Oklahoma Gov. Kevin Stitt (R) signed a bill Friday that will ban the teaching of Critical Race Theory (CRT) in the state’s public schools.
CRT is a Marxist-based philosophy that embraces the concept that all social and cultural issues should be viewed through the lens of race and racial identity.
Critics of CRT say its emphasis on identity politics creates greater division, rather than unity.
Stitt said in a video statement on Twitter:
Now more than ever, we need policies that bring us together, not rip us apart. And as governor, I firmly believe that not one cent of taxpayer money should be used to define and divide young Oklahomans about their race or sex. That is what this bill upholds for public education.
Stitt read from HB 1775: “No teacher shall require or make part of a course that one race or sex is inherently superior to another race or sex.”
He explained that while historic events such as the Oklahoma City bombing, the Tulsa Race Massacre, and the Oklahoma City lunch counter sit-ins, should be part of school curricula, they should be taught “without labeling a young child as an oppressor or requiring he or she feel guilt or shame, based on their race or sex.”
The governor continued:
I refuse to tolerate otherwise during a time when we are already so polarized. We cannot revert to 100-year-old thinking, that a person is any less valuable, or inherently racist by the color of their skin. Martin Luther King spoke of a day when people in America would be judged not by the color of their skin, but by the content of their character.

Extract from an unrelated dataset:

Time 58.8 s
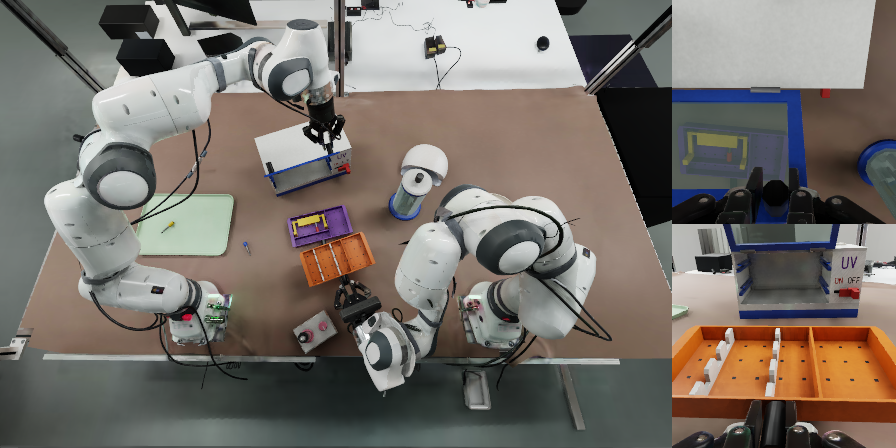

House Bill 1775 codifies that concept, that so many of us believe in our hearts, including me, and as governor, I will not stand for publicly funded K through 12 schools, training impressionable minds to define themselves by their sex or their race.
Democrats said the bill was unnecessary, reported the Associated Press.
“It is more than divisive,” said Alicia Andrews, chairperson of the Oklahoma Democratic Party. “It is exclusive and it acts to erase the existence of segments of our population.”
The report noted the Tulsa Race Massacre Centennial Commission also asked Stitt to veto the bill.